Silicon Motion Demos Low-Power PCie 5.0 SSD Controller: SM2508

Rounding out our Computex 2024 SSD controller news, let’s talk about the final major controller vendor at the show: Silicon Motion. Silicon Motion has been somewhat late to the PCIe Gen5 SSD party, as its rival Phison has been offering their high-end PS5026-E26 controller for almost 18 months now. But as Silicon Motion gets ready to make the transition to PCIe 5.0, the company has a trump card up its sleeve: the SM2508 controller, an energy-efficient high-end SSD controller that is intended for lower-power drives.

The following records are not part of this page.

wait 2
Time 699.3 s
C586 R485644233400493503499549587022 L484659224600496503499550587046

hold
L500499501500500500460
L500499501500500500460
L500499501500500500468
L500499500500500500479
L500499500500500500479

A PCIe Gen5 x4 controller, SMI’s SM2508 boasts a very low active power consumption of 3.5W. Which, installed in an M.2 SSD, is intended to allow drive manufacturers to built 7 Watt (or lower) SSDs, according to the company. The SM2508 is made on TSMC’s N6 process technology, which is a 7nm-class fabrication node with an optical shrink, which will make it one of the (if not the) most advanced controllers on the market once it ships. The relatively sophisticated node allows Silicon Motion to pack more cores and more features into its controller while keeping its power consumption in check – not to mention the chip size.

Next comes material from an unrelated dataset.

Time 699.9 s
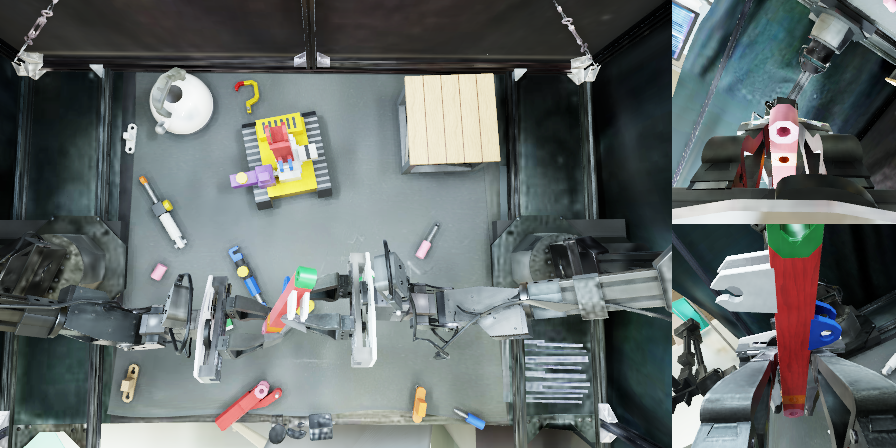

Silicon Motion NVMe Client SSD Controller Comparison

 
SM2508
SM2264
SM2268XT2
SM2269XT

Market Segment
High-End
Mainstream

Manufacturing Process
6nm
12nm
12nm
12nm

CPU Cores
4x Cortex R8
4x Cortex R8
2x Cortex R8
2x Cortex R8

Error Correction
4K+ LDPC
4K LDPC
4K+ LDPC
4K LDPC

DRAM
DDR4, LPDDR4X
DDR4, LPDDR4X
No
No

Host Interface
PCIe 5.0 x4
PCIe 4.0 x4
PCIe 4.0 x4
PCIe 4.0 x4

NVMe Version
NVMe 2.0
NVMe 1.4
NVMe 2.0
NVMe 1.4

NAND Channels, Interface Speed
8 ch,
3600 MT/s
8 ch,
1600 MT/s
4 ch,
3600 MT/s
4 ch,
1600 MT/s

Sequential Read
14.5 GB/s
7.5 GB/s
7.4 GB/s
5.1 GB/s

Sequential Write
14 GB/s
7 GB/s
6.7 GB/s
4.8 GB/s

4KB Random Read IOPS
2500k
1300k
1200k
900k

4KB Random Write IOPS
2500k
1200k
1200k
900k

Under the hood, the front-end of the SM2508 SSD controller is based around four Arm Cortex-R8 cores, which will make it a notably powerful controller (Phison’s E26, for reference, is two Arm Cortex R5 cores with an accelerator). This controller is meant to be used with DRAM, as well, and will support both DDR4 and LPDDR4.

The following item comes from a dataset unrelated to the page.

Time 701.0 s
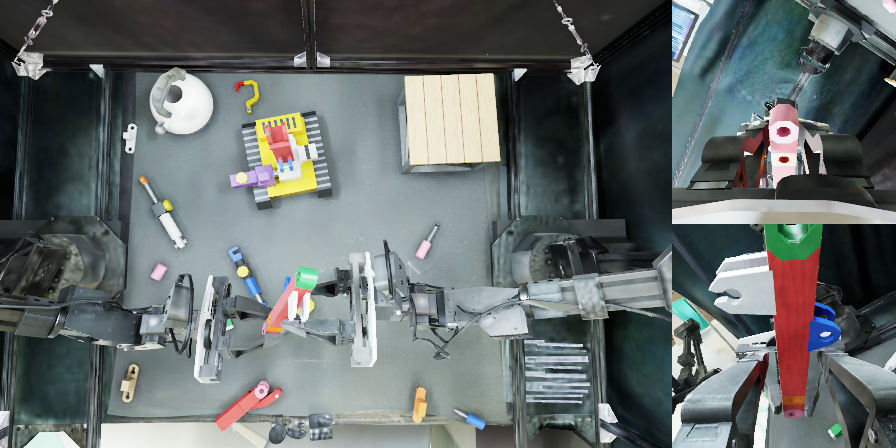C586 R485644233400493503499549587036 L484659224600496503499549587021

The back-end of the chip offers eight NAND channels with 32 CE targets, supporting interface speeds up to 3600 MT/s. Altogether, SMI says that the controller can hit sequential read speeds of up to 14.5GB/sec and write speeds of up to 14 GB/s, while 4K random read and write performance will reach up to 2.5 million IOPS. And SMI’s demo drive at Computex did even better than that, achieving a 14.9GB/sec read speed under CrystalDiskMark.

Silicon Motion and its partners are currently finalizing the firmware for the SM2508 and qualifying it with various manufacturers’ TLC NAND. The chip also supports QLC NAND, though we’d be surprised to see anyone pair such a powerful controller with slower NAND so soon.

At Computex, Silicon Motion itself demonstrated an SM2508 drive in action at its booth. Various drive manufacturers also had SM2508-based drives on the floor as well, though only as static samples.